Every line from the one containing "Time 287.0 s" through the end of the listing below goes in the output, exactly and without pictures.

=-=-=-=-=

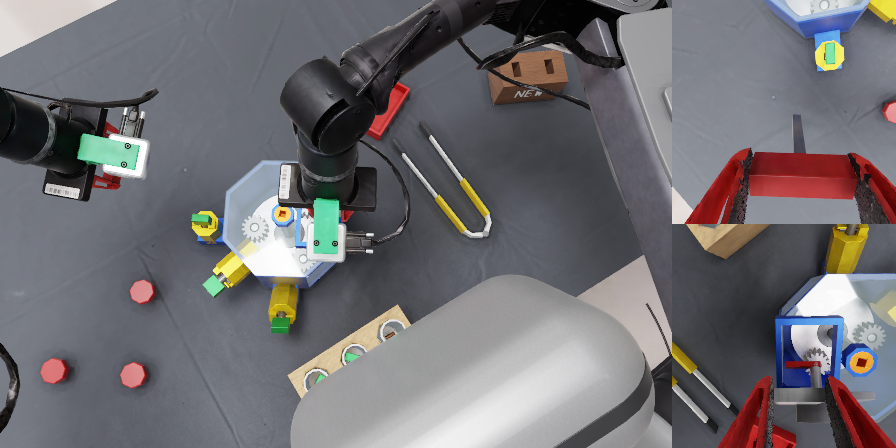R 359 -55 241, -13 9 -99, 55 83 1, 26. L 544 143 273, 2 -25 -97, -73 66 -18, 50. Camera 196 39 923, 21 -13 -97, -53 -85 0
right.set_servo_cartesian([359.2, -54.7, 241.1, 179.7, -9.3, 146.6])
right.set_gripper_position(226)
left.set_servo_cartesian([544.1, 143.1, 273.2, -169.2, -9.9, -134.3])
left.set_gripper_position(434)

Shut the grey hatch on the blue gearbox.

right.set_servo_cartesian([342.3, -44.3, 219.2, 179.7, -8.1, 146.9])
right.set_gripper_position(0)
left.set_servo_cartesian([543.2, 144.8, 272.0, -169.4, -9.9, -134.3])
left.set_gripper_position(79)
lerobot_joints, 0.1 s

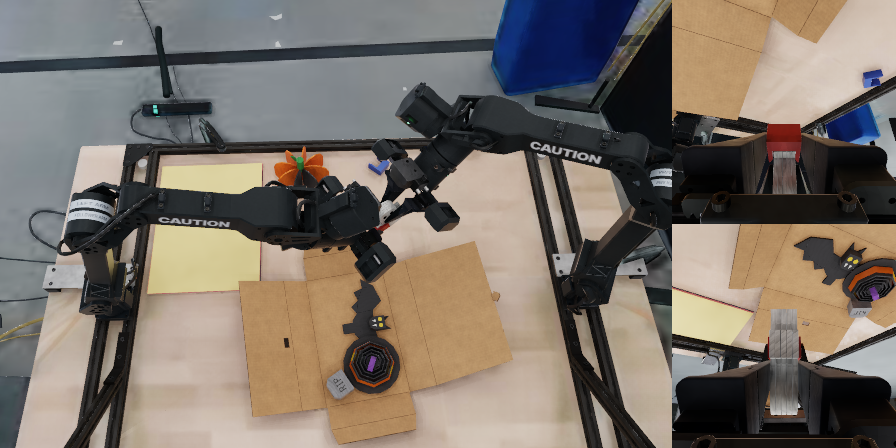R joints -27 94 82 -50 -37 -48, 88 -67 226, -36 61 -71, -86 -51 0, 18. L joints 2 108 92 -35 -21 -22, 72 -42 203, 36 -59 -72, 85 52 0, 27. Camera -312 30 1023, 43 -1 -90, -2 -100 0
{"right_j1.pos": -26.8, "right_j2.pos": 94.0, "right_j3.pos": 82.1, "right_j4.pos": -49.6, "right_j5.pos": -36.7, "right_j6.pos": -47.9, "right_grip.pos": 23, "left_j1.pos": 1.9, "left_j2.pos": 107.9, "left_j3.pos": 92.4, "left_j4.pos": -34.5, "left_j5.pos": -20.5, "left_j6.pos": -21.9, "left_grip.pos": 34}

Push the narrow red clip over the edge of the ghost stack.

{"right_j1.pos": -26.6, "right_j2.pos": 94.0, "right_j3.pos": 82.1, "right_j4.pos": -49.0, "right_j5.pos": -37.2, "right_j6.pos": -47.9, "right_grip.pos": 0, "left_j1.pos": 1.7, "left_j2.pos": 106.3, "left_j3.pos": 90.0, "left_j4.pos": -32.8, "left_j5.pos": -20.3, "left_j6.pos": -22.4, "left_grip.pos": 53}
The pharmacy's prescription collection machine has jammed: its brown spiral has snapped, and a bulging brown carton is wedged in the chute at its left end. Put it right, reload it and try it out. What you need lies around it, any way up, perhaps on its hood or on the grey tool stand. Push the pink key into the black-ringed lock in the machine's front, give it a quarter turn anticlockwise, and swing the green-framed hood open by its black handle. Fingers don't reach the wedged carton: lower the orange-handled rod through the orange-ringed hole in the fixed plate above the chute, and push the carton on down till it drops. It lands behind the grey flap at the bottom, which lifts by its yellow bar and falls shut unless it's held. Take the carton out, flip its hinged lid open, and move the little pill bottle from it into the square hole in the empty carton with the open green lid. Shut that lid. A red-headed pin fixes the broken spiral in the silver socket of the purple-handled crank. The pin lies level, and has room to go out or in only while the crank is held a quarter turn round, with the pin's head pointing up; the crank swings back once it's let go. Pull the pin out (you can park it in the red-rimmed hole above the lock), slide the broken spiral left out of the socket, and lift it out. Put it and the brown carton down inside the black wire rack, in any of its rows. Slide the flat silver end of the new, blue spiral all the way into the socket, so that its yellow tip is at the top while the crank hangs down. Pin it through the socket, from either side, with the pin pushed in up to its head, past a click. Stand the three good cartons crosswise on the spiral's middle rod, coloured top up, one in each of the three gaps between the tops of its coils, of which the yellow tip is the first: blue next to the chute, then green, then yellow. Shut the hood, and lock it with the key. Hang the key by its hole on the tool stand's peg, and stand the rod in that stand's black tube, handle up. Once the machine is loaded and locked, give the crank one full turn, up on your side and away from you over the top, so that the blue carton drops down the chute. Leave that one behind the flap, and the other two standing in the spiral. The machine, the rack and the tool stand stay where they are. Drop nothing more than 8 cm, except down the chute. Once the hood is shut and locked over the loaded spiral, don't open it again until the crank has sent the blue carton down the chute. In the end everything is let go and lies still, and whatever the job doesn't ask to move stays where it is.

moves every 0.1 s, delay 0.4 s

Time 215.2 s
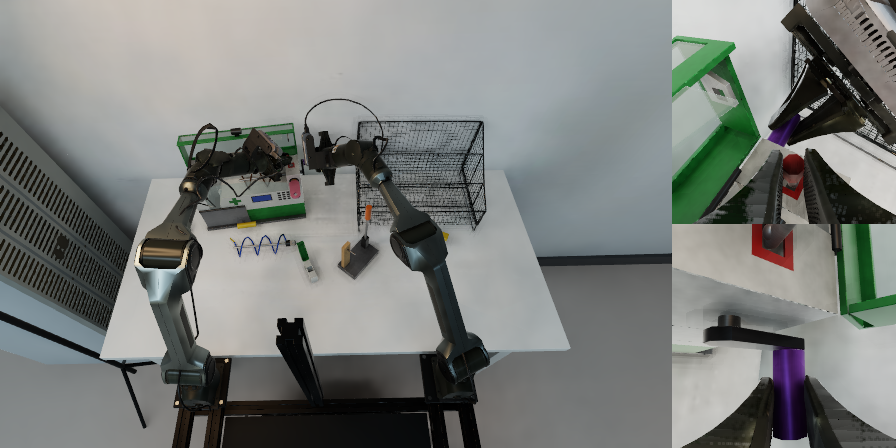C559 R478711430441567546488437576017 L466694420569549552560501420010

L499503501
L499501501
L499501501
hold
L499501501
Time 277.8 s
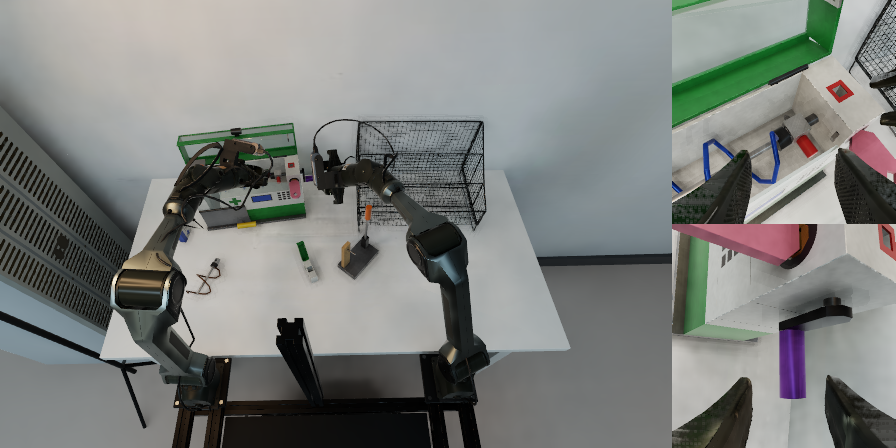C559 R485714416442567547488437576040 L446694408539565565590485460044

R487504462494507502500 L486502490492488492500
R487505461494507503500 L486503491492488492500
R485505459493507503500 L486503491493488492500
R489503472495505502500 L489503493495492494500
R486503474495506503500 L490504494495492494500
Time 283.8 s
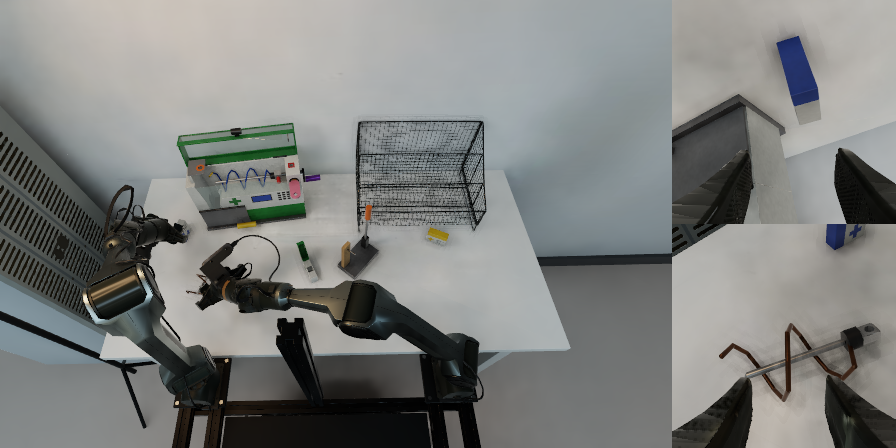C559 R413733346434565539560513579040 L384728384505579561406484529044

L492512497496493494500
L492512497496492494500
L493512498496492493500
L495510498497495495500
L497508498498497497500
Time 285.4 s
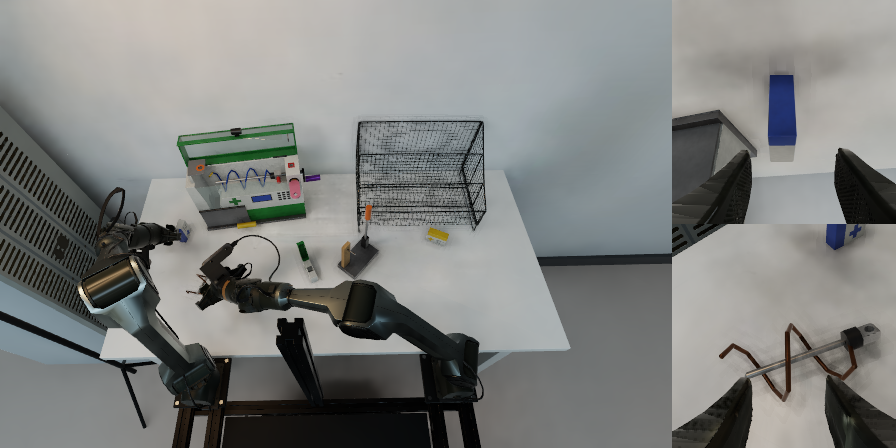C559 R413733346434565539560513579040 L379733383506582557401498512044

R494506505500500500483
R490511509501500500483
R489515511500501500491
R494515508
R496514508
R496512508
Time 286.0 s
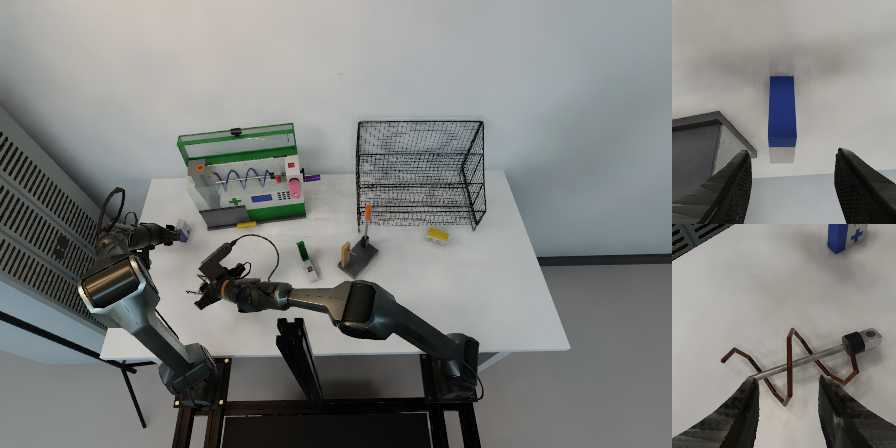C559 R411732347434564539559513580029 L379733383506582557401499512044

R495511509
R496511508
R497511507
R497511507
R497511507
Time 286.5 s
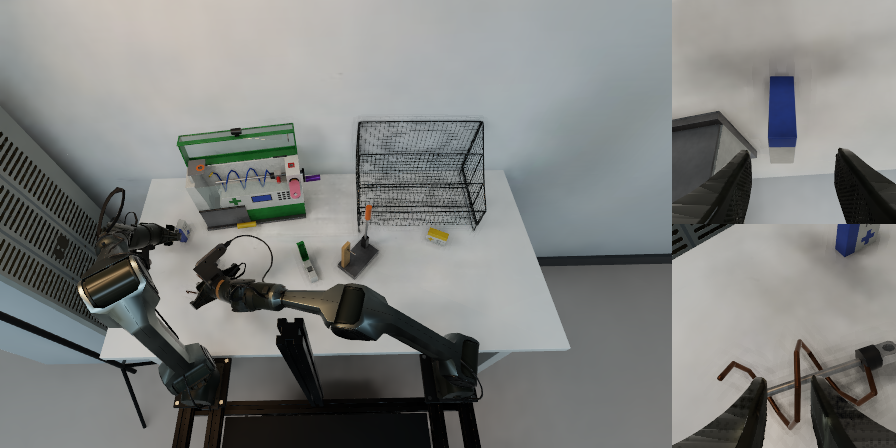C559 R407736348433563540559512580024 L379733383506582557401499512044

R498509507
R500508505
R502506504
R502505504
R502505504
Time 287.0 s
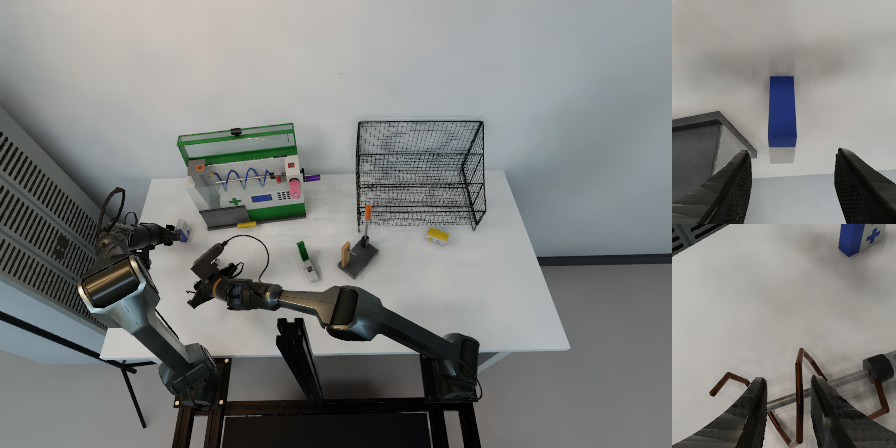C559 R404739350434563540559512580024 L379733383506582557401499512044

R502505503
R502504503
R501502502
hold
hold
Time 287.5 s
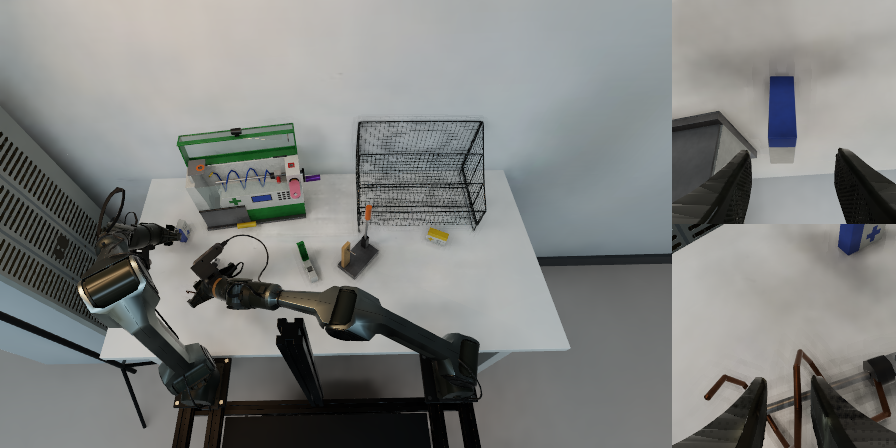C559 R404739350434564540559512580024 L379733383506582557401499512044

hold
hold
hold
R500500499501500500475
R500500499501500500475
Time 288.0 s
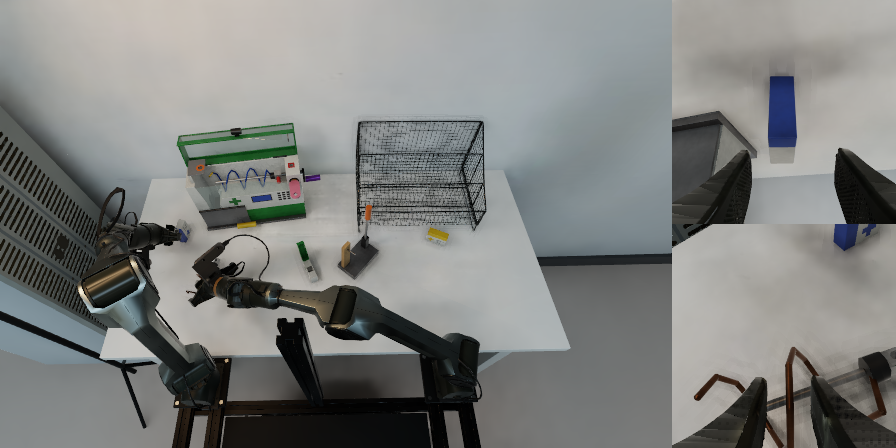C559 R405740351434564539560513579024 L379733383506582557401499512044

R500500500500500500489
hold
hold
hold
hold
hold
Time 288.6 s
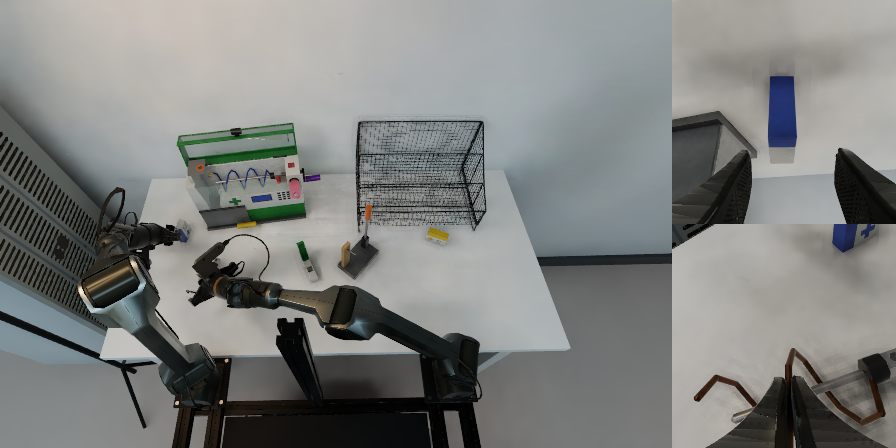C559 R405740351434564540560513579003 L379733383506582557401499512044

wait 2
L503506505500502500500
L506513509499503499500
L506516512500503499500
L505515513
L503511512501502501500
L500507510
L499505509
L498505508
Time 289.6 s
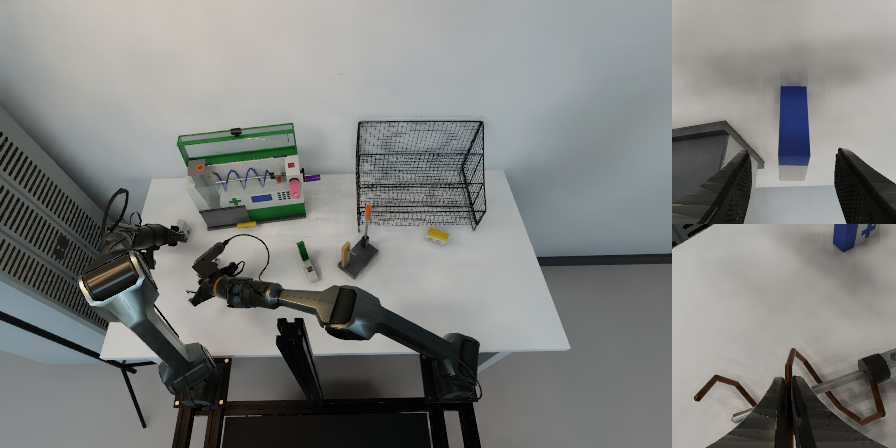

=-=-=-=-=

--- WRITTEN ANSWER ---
Time 287.0 s
C559 R404739350434563540559512580024 L379733383506582557401499512044

R502505503
R502504503
R501502502
hold
hold
Time 287.5 s
C559 R404739350434564540559512580024 L379733383506582557401499512044

hold
hold
hold
R500500499501500500475
R500500499501500500475
Time 288.0 s
C559 R405740351434564539560513579024 L379733383506582557401499512044

R500500500500500500489
hold
hold
hold
hold
hold
Time 288.6 s
C559 R405740351434564540560513579003 L379733383506582557401499512044

wait 2
L503506505500502500500
L506513509499503499500
L506516512500503499500
L505515513
L503511512501502501500
L500507510
L499505509
L498505508
Time 289.6 s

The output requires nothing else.